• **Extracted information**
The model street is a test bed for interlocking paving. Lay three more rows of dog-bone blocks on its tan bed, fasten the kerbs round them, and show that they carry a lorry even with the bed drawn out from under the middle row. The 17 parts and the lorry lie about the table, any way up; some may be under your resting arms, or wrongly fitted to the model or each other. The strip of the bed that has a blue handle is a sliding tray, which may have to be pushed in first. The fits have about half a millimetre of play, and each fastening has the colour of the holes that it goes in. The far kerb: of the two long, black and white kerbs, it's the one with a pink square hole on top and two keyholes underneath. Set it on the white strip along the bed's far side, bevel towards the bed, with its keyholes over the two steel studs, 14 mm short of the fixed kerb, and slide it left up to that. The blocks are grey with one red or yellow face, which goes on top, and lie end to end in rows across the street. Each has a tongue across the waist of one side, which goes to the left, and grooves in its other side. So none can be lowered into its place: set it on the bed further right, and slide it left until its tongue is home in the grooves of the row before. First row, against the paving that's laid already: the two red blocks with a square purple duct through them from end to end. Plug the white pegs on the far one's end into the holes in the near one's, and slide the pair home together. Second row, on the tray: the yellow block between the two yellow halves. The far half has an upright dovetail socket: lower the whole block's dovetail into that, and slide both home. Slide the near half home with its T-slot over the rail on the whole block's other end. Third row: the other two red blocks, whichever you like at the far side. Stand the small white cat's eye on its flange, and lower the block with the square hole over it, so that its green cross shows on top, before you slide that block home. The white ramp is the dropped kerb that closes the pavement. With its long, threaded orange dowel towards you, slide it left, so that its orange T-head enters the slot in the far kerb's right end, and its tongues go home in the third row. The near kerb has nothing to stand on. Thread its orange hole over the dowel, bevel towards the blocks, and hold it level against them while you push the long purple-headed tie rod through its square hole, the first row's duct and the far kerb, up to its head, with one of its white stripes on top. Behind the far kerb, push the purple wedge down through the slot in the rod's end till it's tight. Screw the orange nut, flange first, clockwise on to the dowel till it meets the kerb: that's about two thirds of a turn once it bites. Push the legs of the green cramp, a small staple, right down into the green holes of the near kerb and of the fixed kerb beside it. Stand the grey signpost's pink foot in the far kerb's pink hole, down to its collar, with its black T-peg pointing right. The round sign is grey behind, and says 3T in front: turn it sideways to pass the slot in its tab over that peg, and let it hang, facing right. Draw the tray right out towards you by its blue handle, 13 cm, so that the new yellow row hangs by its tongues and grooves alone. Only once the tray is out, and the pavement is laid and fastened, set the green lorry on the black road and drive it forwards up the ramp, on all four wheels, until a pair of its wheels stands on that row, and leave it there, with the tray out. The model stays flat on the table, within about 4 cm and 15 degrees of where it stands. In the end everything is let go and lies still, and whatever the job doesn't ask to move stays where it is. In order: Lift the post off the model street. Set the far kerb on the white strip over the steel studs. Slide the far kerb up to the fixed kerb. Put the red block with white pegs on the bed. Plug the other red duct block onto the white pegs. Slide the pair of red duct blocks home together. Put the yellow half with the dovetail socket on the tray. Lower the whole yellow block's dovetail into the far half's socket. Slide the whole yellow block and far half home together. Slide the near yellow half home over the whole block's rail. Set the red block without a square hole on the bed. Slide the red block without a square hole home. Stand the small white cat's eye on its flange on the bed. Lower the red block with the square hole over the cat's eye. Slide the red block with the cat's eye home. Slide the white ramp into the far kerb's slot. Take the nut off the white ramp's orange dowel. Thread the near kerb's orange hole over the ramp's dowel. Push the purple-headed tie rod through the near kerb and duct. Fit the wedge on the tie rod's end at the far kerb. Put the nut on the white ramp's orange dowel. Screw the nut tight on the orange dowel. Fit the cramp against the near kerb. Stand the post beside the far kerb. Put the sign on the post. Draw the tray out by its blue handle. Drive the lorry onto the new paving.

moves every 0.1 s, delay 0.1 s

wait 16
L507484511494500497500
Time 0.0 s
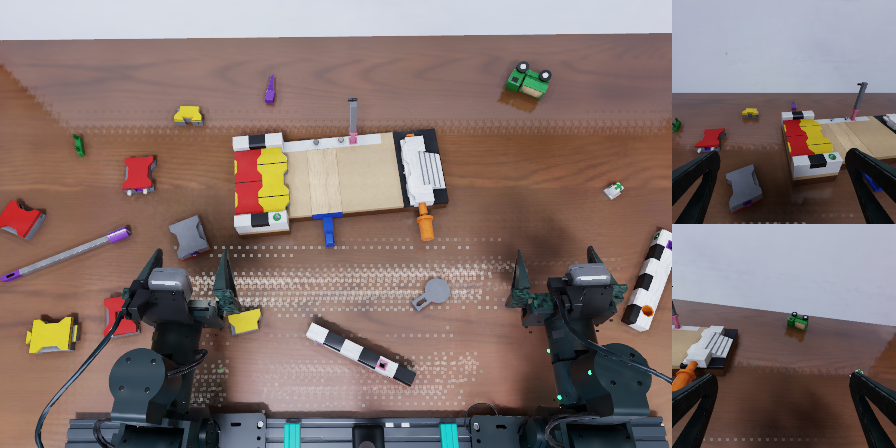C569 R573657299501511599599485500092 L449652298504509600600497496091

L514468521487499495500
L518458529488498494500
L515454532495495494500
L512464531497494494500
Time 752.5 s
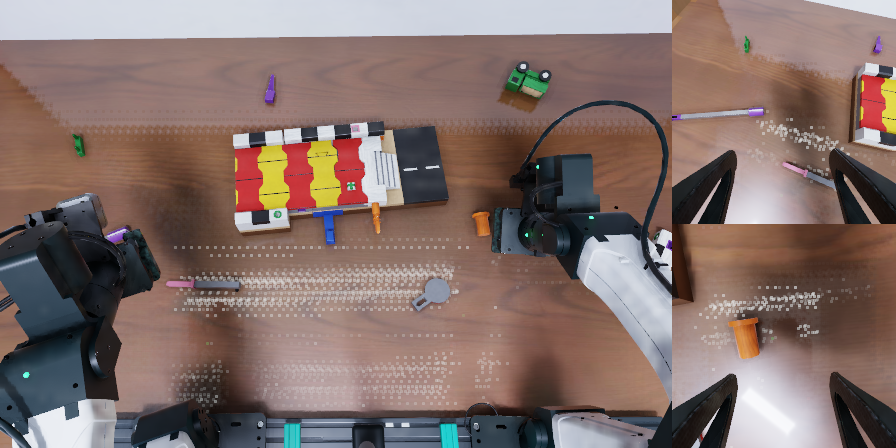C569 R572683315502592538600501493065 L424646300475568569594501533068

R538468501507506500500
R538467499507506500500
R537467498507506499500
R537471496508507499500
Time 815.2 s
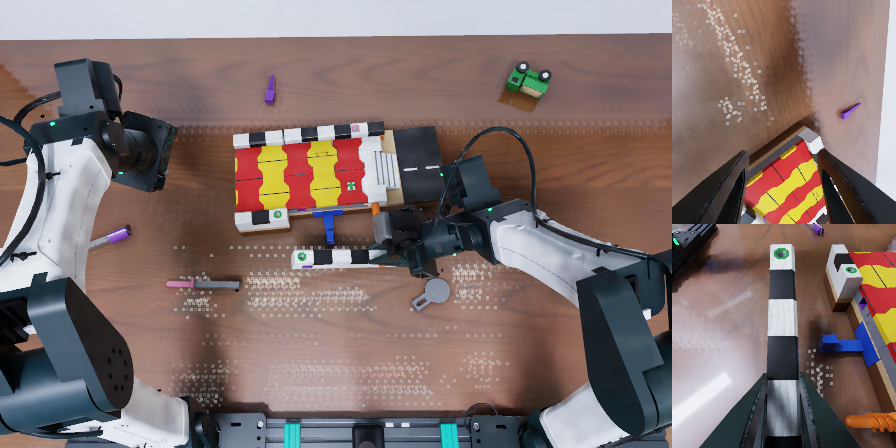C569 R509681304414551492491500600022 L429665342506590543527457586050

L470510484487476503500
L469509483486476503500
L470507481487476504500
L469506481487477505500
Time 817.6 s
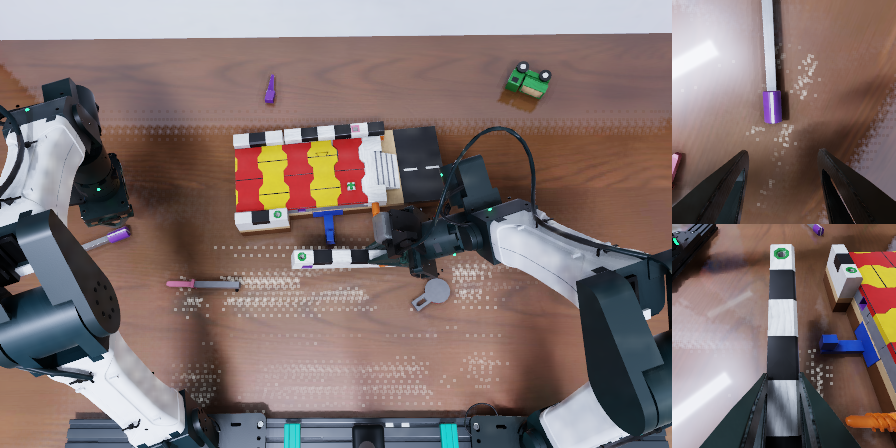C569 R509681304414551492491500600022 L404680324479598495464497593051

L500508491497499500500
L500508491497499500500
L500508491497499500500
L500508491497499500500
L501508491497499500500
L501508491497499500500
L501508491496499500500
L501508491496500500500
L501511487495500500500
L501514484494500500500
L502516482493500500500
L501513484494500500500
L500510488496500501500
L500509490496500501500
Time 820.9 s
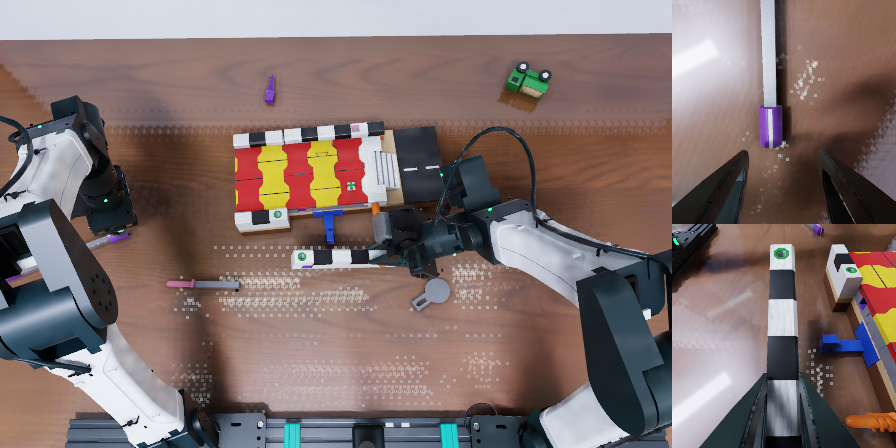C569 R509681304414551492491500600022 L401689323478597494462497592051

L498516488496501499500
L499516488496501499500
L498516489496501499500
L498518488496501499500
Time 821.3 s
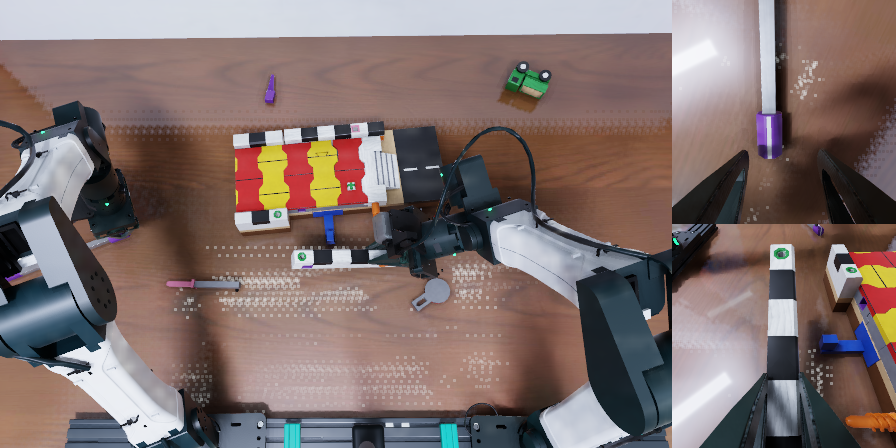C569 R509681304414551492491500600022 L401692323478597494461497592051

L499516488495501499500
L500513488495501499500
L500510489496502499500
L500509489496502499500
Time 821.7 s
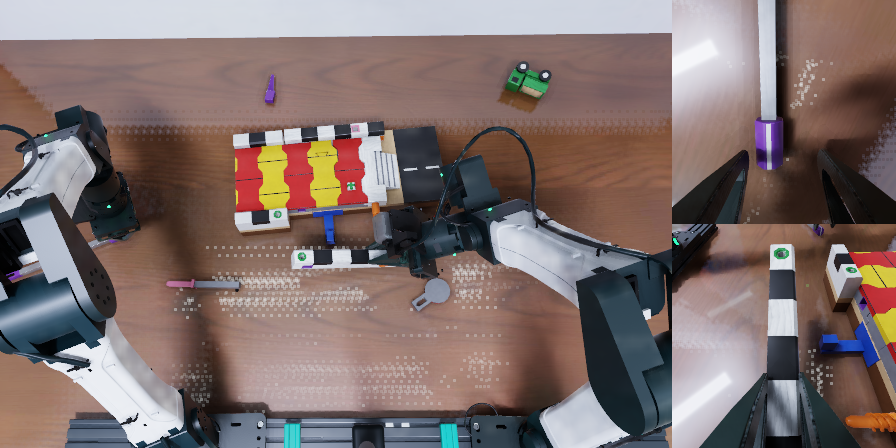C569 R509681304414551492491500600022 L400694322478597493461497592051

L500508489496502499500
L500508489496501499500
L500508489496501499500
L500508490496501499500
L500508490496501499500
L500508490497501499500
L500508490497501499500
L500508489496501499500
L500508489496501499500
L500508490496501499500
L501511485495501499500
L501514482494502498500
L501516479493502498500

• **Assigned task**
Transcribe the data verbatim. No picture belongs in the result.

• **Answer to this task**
The model street is a test bed for interlocking paving. Lay three more rows of dog-bone blocks on its tan bed, fasten the kerbs round them, and show that they carry a lorry even with the bed drawn out from under the middle row. The 17 parts and the lorry lie about the table, any way up; some may be under your resting arms, or wrongly fitted to the model or each other. The strip of the bed that has a blue handle is a sliding tray, which may have to be pushed in first. The fits have about half a millimetre of play, and each fastening has the colour of the holes that it goes in. The far kerb: of the two long, black and white kerbs, it's the one with a pink square hole on top and two keyholes underneath. Set it on the white strip along the bed's far side, bevel towards the bed, with its keyholes over the two steel studs, 14 mm short of the fixed kerb, and slide it left up to that. The blocks are grey with one red or yellow face, which goes on top, and lie end to end in rows across the street. Each has a tongue across the waist of one side, which goes to the left, and grooves in its other side. So none can be lowered into its place: set it on the bed further right, and slide it left until its tongue is home in the grooves of the row before. First row, against the paving that's laid already: the two red blocks with a square purple duct through them from end to end. Plug the white pegs on the far one's end into the holes in the near one's, and slide the pair home together. Second row, on the tray: the yellow block between the two yellow halves. The far half has an upright dovetail socket: lower the whole block's dovetail into that, and slide both home. Slide the near half home with its T-slot over the rail on the whole block's other end. Third row: the other two red blocks, whichever you like at the far side. Stand the small white cat's eye on its flange, and lower the block with the square hole over it, so that its green cross shows on top, before you slide that block home. The white ramp is the dropped kerb that closes the pavement. With its long, threaded orange dowel towards you, slide it left, so that its orange T-head enters the slot in the far kerb's right end, and its tongues go home in the third row. The near kerb has nothing to stand on. Thread its orange hole over the dowel, bevel towards the blocks, and hold it level against them while you push the long purple-headed tie rod through its square hole, the first row's duct and the far kerb, up to its head, with one of its white stripes on top. Behind the far kerb, push the purple wedge down through the slot in the rod's end till it's tight. Screw the orange nut, flange first, clockwise on to the dowel till it meets the kerb: that's about two thirds of a turn once it bites. Push the legs of the green cramp, a small staple, right down into the green holes of the near kerb and of the fixed kerb beside it. Stand the grey signpost's pink foot in the far kerb's pink hole, down to its collar, with its black T-peg pointing right. The round sign is grey behind, and says 3T in front: turn it sideways to pass the slot in its tab over that peg, and let it hang, facing right. Draw the tray right out towards you by its blue handle, 13 cm, so that the new yellow row hangs by its tongues and grooves alone. Only once the tray is out, and the pavement is laid and fastened, set the green lorry on the black road and drive it forwards up the ramp, on all four wheels, until a pair of its wheels stands on that row, and leave it there, with the tray out. The model stays flat on the table, within about 4 cm and 15 degrees of where it stands. In the end everything is let go and lies still, and whatever the job doesn't ask to move stays where it is. In order: Lift the post off the model street. Set the far kerb on the white strip over the steel studs. Slide the far kerb up to the fixed kerb. Put the red block with white pegs on the bed. Plug the other red duct block onto the white pegs. Slide the pair of red duct blocks home together. Put the yellow half with the dovetail socket on the tray. Lower the whole yellow block's dovetail into the far half's socket. Slide the whole yellow block and far half home together. Slide the near yellow half home over the whole block's rail. Set the red block without a square hole on the bed. Slide the red block without a square hole home. Stand the small white cat's eye on its flange on the bed. Lower the red block with the square hole over the cat's eye. Slide the red block with the cat's eye home. Slide the white ramp into the far kerb's slot. Take the nut off the white ramp's orange dowel. Thread the near kerb's orange hole over the ramp's dowel. Push the purple-headed tie rod through the near kerb and duct. Fit the wedge on the tie rod's end at the far kerb. Put the nut on the white ramp's orange dowel. Screw the nut tight on the orange dowel. Fit the cramp against the near kerb. Stand the post beside the far kerb. Put the sign on the post. Draw the tray out by its blue handle. Drive the lorry onto the new paving.

moves every 0.1 s, delay 0.1 s

wait 16
L507484511494500497500
Time 0.0 s
C569 R573657299501511599599485500092 L449652298504509600600497496091

L514468521487499495500
L518458529488498494500
L515454532495495494500
L512464531497494494500
Time 752.5 s
C569 R572683315502592538600501493065 L424646300475568569594501533068

R538468501507506500500
R538467499507506500500
R537467498507506499500
R537471496508507499500
Time 815.2 s
C569 R509681304414551492491500600022 L429665342506590543527457586050

L470510484487476503500
L469509483486476503500
L470507481487476504500
L469506481487477505500
Time 817.6 s
C569 R509681304414551492491500600022 L404680324479598495464497593051

L500508491497499500500
L500508491497499500500
L500508491497499500500
L500508491497499500500
L501508491497499500500
L501508491497499500500
L501508491496499500500
L501508491496500500500
L501511487495500500500
L501514484494500500500
L502516482493500500500
L501513484494500500500
L500510488496500501500
L500509490496500501500
Time 820.9 s
C569 R509681304414551492491500600022 L401689323478597494462497592051

L498516488496501499500
L499516488496501499500
L498516489496501499500
L498518488496501499500
Time 821.3 s
C569 R509681304414551492491500600022 L401692323478597494461497592051

L499516488495501499500
L500513488495501499500
L500510489496502499500
L500509489496502499500
Time 821.7 s
C569 R509681304414551492491500600022 L400694322478597493461497592051

L500508489496502499500
L500508489496501499500
L500508489496501499500
L500508490496501499500
L500508490496501499500
L500508490497501499500
L500508490497501499500
L500508489496501499500
L500508489496501499500
L500508490496501499500
L501511485495501499500
L501514482494502498500
L501516479493502498500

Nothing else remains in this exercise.